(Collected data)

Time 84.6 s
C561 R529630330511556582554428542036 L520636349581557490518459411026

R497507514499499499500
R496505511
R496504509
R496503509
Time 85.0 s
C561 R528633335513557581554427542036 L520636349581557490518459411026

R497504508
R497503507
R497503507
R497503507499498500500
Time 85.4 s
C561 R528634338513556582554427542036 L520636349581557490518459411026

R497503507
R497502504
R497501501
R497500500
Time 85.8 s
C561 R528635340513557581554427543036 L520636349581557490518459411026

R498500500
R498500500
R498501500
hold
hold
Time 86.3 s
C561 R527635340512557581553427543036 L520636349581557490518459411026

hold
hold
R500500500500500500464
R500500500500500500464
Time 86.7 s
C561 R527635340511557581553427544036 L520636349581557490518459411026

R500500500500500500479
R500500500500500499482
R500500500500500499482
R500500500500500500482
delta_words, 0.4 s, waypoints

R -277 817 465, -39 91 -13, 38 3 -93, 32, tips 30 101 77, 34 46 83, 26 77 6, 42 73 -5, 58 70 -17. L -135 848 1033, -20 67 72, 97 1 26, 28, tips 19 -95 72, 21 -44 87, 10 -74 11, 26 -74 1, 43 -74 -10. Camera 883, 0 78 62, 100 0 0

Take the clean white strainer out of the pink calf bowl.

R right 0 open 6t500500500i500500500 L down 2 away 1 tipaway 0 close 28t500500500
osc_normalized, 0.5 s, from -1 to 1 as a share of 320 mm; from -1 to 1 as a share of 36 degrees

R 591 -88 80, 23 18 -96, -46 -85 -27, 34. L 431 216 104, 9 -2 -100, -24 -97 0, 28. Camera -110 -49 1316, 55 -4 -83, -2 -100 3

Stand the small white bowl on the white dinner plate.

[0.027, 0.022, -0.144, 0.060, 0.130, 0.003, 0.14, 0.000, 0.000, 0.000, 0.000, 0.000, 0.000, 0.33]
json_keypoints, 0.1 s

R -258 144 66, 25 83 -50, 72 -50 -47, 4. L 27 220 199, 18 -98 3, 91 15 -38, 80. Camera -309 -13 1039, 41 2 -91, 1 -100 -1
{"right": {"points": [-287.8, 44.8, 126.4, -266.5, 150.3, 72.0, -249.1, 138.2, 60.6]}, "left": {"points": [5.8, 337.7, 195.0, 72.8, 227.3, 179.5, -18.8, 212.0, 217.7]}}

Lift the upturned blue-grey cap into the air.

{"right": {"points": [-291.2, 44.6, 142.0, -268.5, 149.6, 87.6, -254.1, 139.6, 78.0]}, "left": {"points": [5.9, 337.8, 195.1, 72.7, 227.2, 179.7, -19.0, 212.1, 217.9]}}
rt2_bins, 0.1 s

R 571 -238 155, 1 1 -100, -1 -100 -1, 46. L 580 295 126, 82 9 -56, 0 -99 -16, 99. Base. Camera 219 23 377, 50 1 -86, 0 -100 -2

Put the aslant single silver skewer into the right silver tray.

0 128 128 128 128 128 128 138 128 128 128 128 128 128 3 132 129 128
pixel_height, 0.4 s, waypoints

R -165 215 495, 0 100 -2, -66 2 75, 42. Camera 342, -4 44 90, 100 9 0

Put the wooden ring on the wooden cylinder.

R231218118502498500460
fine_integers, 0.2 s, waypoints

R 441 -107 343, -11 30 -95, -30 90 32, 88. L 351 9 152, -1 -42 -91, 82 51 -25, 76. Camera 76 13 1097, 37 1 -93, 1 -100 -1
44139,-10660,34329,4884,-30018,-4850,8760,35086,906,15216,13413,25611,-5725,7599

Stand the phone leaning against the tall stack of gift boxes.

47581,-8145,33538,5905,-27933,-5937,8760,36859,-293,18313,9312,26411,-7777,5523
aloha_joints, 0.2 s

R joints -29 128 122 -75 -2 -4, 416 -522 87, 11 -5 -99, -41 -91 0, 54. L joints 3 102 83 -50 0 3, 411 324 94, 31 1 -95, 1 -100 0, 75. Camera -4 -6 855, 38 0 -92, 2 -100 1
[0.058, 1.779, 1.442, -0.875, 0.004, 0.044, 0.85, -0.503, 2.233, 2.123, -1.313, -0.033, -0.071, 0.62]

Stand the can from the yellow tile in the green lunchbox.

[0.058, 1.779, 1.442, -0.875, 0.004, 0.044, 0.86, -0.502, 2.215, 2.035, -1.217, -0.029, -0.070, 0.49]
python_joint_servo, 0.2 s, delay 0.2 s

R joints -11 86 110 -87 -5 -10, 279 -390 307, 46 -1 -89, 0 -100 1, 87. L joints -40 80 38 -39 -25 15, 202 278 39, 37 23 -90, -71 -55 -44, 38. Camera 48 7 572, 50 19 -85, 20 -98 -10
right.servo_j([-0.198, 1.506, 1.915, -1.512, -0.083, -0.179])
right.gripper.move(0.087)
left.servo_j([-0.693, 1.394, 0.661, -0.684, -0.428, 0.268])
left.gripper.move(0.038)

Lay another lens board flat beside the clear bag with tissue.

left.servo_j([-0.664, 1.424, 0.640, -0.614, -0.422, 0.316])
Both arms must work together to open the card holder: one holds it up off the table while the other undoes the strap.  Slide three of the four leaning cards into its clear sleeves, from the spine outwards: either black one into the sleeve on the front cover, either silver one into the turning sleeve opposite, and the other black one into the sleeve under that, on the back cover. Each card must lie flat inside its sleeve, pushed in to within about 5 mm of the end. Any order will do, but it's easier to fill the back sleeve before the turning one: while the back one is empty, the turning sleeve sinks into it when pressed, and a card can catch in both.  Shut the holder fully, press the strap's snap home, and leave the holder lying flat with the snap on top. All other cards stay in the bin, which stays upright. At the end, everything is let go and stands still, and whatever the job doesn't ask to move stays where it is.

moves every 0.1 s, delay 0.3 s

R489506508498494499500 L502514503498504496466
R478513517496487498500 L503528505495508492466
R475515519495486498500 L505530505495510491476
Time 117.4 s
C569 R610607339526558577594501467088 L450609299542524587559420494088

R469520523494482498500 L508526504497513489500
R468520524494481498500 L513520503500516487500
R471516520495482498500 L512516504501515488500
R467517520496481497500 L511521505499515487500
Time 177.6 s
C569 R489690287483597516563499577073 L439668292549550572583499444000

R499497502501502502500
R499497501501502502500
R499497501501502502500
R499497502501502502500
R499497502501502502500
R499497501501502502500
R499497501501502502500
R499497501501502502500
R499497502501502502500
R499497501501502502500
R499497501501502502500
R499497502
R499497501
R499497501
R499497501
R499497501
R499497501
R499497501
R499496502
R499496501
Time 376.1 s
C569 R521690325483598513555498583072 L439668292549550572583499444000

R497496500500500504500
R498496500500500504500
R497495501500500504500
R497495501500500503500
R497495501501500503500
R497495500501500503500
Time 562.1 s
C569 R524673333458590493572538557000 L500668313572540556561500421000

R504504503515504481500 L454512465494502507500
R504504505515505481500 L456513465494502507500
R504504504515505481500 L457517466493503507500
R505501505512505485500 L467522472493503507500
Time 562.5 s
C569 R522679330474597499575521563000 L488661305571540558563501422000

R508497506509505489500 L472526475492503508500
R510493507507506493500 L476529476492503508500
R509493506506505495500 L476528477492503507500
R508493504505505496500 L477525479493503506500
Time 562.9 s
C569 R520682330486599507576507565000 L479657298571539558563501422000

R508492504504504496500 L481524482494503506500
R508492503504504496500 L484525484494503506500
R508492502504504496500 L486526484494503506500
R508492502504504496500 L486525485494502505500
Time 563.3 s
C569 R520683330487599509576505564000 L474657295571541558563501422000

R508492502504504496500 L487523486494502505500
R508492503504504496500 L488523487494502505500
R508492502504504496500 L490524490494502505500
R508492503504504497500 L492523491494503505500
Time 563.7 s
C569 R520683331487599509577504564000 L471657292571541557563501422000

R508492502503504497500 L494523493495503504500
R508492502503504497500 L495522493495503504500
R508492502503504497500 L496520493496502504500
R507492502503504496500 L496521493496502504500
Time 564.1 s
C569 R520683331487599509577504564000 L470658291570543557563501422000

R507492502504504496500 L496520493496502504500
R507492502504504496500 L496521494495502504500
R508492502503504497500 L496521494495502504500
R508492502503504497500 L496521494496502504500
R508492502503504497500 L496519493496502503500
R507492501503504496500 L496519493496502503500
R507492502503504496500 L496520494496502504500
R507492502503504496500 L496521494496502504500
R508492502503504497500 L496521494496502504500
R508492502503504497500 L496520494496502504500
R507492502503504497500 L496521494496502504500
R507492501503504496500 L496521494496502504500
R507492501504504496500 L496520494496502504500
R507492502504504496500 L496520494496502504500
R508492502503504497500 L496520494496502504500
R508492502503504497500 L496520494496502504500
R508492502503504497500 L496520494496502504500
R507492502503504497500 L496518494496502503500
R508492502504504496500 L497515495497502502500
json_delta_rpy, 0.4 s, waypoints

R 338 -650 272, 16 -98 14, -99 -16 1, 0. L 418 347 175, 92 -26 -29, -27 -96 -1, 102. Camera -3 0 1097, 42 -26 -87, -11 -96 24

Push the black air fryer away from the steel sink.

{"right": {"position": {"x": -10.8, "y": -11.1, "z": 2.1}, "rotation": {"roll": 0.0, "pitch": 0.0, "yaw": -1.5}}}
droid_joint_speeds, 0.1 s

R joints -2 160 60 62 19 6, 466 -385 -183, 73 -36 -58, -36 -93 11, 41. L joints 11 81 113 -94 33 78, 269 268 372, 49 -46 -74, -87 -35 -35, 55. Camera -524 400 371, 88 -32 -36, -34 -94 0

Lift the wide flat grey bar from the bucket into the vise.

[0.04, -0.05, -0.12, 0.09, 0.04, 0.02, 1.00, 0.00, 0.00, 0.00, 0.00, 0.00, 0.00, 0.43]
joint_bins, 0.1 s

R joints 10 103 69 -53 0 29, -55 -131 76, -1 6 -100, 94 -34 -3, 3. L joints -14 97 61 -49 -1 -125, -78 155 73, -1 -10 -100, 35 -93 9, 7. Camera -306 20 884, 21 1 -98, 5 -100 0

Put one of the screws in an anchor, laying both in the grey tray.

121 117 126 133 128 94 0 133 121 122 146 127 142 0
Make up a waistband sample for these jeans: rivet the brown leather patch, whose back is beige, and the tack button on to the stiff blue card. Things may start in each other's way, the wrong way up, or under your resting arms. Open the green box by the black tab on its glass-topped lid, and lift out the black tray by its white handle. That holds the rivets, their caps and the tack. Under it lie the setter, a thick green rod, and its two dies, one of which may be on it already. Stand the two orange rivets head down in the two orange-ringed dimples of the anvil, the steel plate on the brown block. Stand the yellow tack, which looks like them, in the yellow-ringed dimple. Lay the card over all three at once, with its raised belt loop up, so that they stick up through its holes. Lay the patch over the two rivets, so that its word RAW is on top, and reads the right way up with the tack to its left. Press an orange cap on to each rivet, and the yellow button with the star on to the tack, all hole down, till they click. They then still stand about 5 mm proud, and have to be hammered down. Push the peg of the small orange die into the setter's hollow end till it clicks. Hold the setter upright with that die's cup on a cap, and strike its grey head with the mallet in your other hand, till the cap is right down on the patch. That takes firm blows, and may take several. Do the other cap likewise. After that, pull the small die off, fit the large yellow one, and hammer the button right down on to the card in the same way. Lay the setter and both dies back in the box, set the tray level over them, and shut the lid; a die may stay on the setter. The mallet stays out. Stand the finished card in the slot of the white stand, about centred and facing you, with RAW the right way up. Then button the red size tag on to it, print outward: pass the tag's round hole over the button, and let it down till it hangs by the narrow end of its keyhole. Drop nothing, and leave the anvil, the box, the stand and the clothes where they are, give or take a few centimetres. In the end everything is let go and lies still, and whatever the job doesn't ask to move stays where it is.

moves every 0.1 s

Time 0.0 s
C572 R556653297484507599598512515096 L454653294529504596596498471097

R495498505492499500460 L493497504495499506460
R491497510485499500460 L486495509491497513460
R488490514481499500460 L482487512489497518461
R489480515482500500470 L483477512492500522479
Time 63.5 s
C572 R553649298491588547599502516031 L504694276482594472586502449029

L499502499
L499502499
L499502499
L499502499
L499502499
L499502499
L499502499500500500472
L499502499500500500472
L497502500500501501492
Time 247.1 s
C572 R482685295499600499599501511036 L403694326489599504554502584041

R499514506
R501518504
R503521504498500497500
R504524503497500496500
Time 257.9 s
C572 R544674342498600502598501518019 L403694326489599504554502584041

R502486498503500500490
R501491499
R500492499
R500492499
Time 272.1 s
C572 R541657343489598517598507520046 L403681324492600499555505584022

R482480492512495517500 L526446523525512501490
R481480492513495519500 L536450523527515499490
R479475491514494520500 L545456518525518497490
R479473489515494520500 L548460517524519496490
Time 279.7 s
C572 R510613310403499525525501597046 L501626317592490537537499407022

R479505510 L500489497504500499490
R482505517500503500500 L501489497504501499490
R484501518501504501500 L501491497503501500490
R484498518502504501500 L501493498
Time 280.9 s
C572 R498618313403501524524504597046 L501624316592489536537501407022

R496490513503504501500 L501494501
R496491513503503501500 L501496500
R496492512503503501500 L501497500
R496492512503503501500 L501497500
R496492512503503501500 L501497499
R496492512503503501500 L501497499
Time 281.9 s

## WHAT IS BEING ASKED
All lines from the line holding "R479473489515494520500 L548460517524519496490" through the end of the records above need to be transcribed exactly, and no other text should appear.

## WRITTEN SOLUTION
R479473489515494520500 L548460517524519496490
Time 279.7 s
C572 R510613310403499525525501597046 L501626317592490537537499407022

R479505510 L500489497504500499490
R482505517500503500500 L501489497504501499490
R484501518501504501500 L501491497503501500490
R484498518502504501500 L501493498
Time 280.9 s
C572 R498618313403501524524504597046 L501624316592489536537501407022

R496490513503504501500 L501494501
R496491513503503501500 L501496500
R496492512503503501500 L501497500
R496492512503503501500 L501497500
R496492512503503501500 L501497499
R496492512503503501500 L501497499
Time 281.9 s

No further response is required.